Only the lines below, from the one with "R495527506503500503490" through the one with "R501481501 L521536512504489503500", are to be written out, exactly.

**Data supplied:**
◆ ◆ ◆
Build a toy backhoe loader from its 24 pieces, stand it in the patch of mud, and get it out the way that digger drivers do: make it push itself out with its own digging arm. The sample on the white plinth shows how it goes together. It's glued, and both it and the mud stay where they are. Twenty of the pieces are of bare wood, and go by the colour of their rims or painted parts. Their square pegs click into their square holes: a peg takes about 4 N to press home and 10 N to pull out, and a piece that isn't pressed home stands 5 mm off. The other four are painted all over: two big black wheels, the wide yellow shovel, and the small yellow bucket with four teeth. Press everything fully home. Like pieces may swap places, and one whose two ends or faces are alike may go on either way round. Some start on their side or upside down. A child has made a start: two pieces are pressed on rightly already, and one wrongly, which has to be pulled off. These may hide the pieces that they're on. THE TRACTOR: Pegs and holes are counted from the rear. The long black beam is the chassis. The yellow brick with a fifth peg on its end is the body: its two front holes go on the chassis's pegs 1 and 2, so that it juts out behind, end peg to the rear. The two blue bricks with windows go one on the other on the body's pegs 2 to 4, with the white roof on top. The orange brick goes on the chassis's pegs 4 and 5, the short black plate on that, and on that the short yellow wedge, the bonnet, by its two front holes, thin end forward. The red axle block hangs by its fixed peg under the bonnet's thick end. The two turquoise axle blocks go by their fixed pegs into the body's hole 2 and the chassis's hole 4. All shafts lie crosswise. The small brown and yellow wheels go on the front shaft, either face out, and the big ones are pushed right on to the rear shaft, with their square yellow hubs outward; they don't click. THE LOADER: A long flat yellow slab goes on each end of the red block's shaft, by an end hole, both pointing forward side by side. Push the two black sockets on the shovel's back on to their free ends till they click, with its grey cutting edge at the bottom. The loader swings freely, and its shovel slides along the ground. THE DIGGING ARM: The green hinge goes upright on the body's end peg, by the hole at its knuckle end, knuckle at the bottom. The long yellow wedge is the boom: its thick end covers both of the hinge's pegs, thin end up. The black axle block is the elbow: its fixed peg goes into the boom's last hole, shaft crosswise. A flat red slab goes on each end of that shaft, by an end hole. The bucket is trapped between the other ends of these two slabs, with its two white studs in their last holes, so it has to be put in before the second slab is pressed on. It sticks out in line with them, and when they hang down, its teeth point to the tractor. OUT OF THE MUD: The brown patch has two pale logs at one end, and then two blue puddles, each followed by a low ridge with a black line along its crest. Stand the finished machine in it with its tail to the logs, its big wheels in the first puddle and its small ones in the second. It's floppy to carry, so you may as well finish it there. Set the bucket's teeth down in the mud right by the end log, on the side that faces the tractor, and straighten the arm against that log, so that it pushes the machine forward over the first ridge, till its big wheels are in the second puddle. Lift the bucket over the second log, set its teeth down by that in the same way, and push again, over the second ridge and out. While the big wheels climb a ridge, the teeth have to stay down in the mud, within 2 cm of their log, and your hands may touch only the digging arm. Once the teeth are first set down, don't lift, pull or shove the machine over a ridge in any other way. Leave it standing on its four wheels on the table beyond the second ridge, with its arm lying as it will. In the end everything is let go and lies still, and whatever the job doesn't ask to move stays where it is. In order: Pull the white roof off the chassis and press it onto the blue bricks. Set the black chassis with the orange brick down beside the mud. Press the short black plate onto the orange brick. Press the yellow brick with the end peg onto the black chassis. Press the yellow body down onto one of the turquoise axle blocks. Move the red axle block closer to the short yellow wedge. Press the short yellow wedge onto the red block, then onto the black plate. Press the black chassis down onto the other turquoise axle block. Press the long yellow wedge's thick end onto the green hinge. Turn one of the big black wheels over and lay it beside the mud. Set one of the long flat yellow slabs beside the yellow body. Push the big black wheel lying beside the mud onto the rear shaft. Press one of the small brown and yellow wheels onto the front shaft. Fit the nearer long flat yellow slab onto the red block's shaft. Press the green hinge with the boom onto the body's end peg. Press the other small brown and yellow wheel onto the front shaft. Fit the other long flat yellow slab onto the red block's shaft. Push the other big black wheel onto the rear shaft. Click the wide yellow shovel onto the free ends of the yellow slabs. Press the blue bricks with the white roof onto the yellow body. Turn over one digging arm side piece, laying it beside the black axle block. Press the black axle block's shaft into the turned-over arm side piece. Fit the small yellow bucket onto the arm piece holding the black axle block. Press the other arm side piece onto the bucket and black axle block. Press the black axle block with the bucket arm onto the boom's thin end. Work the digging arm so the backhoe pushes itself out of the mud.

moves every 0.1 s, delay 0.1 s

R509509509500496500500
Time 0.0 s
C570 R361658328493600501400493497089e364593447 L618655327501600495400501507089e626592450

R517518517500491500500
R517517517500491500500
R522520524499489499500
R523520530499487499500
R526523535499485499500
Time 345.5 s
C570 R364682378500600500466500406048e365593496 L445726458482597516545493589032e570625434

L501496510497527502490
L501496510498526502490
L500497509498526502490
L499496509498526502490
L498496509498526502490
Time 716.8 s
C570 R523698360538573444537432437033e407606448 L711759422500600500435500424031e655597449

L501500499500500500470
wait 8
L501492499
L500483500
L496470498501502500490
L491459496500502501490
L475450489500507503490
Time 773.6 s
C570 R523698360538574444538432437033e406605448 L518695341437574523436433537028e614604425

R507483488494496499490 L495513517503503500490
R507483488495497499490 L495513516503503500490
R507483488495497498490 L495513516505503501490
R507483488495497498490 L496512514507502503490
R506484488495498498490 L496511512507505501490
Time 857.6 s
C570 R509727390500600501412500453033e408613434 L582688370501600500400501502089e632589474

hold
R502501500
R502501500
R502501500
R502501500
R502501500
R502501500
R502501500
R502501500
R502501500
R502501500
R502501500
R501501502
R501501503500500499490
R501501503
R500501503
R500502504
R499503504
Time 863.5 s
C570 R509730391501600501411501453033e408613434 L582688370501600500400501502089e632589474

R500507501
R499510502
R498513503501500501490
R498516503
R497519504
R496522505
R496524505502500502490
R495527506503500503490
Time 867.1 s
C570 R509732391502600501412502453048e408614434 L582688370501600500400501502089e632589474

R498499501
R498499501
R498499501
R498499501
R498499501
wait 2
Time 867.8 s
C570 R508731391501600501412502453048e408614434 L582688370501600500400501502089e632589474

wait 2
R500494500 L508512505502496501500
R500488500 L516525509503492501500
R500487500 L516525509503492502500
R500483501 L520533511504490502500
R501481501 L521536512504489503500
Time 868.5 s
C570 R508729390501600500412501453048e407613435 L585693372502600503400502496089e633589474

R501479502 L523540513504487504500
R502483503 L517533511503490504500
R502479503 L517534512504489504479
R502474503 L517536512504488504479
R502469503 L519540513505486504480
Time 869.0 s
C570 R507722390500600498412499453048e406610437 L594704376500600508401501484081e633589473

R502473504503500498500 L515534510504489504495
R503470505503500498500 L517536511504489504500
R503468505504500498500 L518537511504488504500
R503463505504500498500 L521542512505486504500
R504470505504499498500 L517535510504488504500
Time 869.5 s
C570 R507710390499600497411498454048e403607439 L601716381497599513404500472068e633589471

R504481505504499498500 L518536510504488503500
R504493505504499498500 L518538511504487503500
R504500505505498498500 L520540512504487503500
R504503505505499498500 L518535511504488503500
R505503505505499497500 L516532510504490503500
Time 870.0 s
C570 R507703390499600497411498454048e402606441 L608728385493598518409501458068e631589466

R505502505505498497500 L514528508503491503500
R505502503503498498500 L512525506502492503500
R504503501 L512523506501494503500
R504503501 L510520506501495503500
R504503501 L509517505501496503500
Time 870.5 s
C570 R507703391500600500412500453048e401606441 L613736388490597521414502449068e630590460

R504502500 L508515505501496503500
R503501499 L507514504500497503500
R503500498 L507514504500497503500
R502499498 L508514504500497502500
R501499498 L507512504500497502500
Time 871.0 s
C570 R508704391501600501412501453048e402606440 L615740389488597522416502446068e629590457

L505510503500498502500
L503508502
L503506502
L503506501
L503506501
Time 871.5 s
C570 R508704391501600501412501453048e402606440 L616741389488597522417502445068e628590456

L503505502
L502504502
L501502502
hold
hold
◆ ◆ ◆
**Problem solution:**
R495527506503500503490
Time 867.1 s
C570 R509732391502600501412502453048e408614434 L582688370501600500400501502089e632589474

R498499501
R498499501
R498499501
R498499501
R498499501
wait 2
Time 867.8 s
C570 R508731391501600501412502453048e408614434 L582688370501600500400501502089e632589474

wait 2
R500494500 L508512505502496501500
R500488500 L516525509503492501500
R500487500 L516525509503492502500
R500483501 L520533511504490502500
R501481501 L521536512504489503500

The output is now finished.